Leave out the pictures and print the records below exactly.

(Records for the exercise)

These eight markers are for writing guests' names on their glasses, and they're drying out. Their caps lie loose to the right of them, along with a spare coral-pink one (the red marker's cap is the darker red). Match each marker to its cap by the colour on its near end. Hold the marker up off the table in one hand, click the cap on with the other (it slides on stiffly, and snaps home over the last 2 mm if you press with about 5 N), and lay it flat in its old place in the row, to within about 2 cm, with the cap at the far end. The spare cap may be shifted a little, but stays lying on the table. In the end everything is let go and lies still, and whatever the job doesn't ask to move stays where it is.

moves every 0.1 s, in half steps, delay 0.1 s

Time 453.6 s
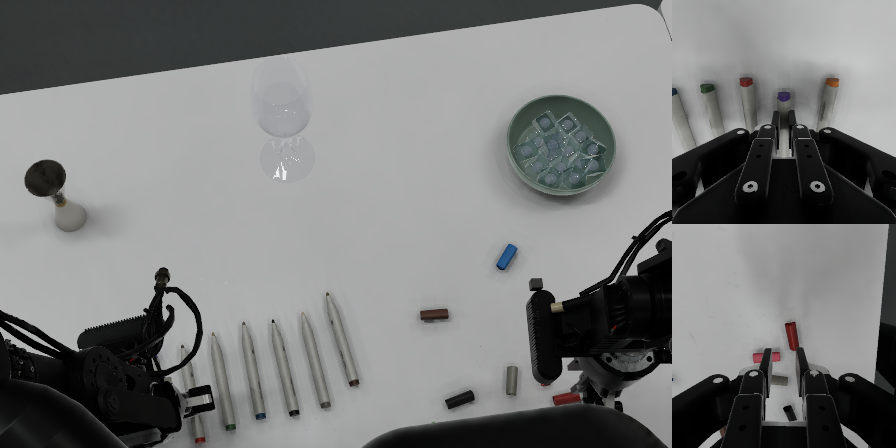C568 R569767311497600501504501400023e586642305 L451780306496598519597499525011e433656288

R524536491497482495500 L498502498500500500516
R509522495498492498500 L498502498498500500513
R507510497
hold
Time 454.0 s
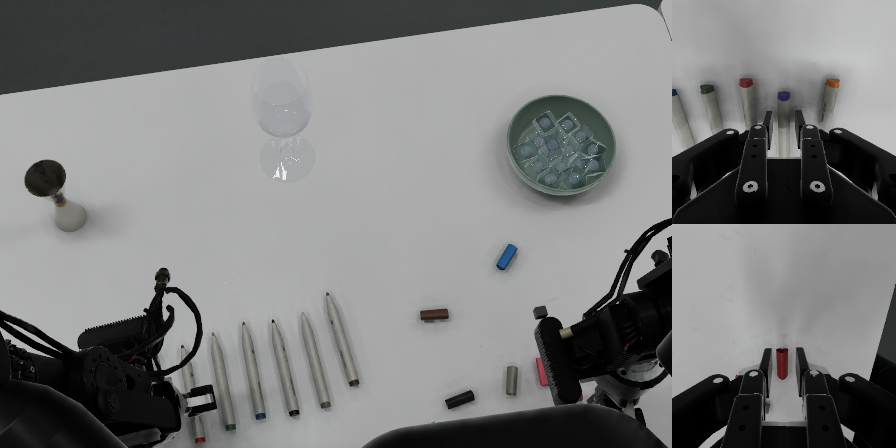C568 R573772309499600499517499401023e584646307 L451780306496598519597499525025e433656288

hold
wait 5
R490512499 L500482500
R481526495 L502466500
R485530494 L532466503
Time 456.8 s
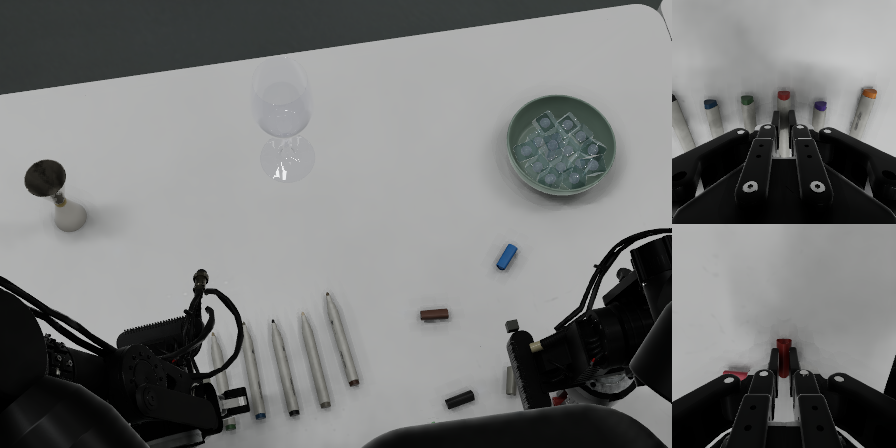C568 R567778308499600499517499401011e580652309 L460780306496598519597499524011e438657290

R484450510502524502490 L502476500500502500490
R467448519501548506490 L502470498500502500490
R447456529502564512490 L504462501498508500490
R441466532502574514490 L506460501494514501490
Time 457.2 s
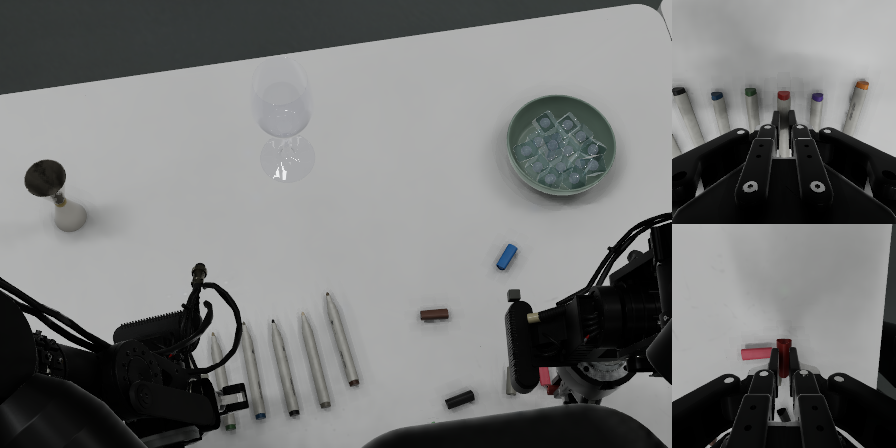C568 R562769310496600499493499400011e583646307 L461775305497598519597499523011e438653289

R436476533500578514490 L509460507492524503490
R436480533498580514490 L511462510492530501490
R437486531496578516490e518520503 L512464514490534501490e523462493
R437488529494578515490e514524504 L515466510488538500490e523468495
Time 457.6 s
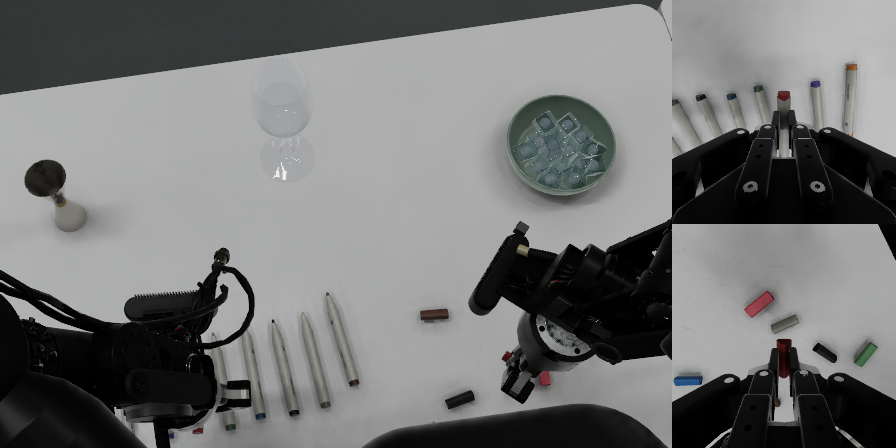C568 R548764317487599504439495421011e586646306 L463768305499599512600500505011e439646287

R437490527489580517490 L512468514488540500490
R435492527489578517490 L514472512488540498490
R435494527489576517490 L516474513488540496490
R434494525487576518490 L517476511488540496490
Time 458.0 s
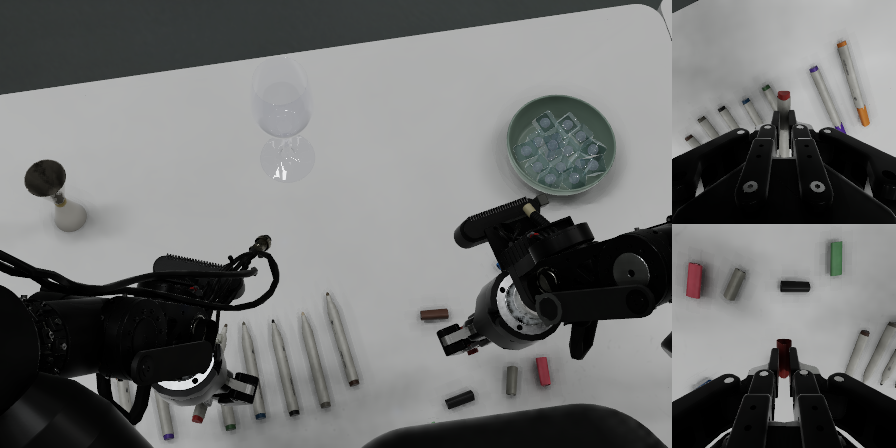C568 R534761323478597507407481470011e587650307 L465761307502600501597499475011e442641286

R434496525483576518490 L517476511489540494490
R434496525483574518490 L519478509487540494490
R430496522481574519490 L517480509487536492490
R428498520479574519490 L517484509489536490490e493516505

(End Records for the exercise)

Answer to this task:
These eight markers are for writing guests' names on their glasses, and they're drying out. Their caps lie loose to the right of them, along with a spare coral-pink one (the red marker's cap is the darker red). Match each marker to its cap by the colour on its near end. Hold the marker up off the table in one hand, click the cap on with the other (it slides on stiffly, and snaps home over the last 2 mm if you press with about 5 N), and lay it flat in its old place in the row, to within about 2 cm, with the cap at the far end. The spare cap may be shifted a little, but stays lying on the table. In the end everything is let go and lies still, and whatever the job doesn't ask to move stays where it is.

moves every 0.1 s, in half steps, delay 0.1 s

Time 453.6 s
C568 R569767311497600501504501400023e586642305 L451780306496598519597499525011e433656288

R524536491497482495500 L498502498500500500516
R509522495498492498500 L498502498498500500513
R507510497
hold
Time 454.0 s
C568 R573772309499600499517499401023e584646307 L451780306496598519597499525025e433656288

hold
wait 5
R490512499 L500482500
R481526495 L502466500
R485530494 L532466503
Time 456.8 s
C568 R567778308499600499517499401011e580652309 L460780306496598519597499524011e438657290

R484450510502524502490 L502476500500502500490
R467448519501548506490 L502470498500502500490
R447456529502564512490 L504462501498508500490
R441466532502574514490 L506460501494514501490
Time 457.2 s
C568 R562769310496600499493499400011e583646307 L461775305497598519597499523011e438653289

R436476533500578514490 L509460507492524503490
R436480533498580514490 L511462510492530501490
R437486531496578516490e518520503 L512464514490534501490e523462493
R437488529494578515490e514524504 L515466510488538500490e523468495
Time 457.6 s
C568 R548764317487599504439495421011e586646306 L463768305499599512600500505011e439646287

R437490527489580517490 L512468514488540500490
R435492527489578517490 L514472512488540498490
R435494527489576517490 L516474513488540496490
R434494525487576518490 L517476511488540496490
Time 458.0 s
C568 R534761323478597507407481470011e587650307 L465761307502600501597499475011e442641286

R434496525483576518490 L517476511489540494490
R434496525483574518490 L519478509487540494490
R430496522481574519490 L517480509487536492490
R428498520479574519490 L517484509489536490490e493516505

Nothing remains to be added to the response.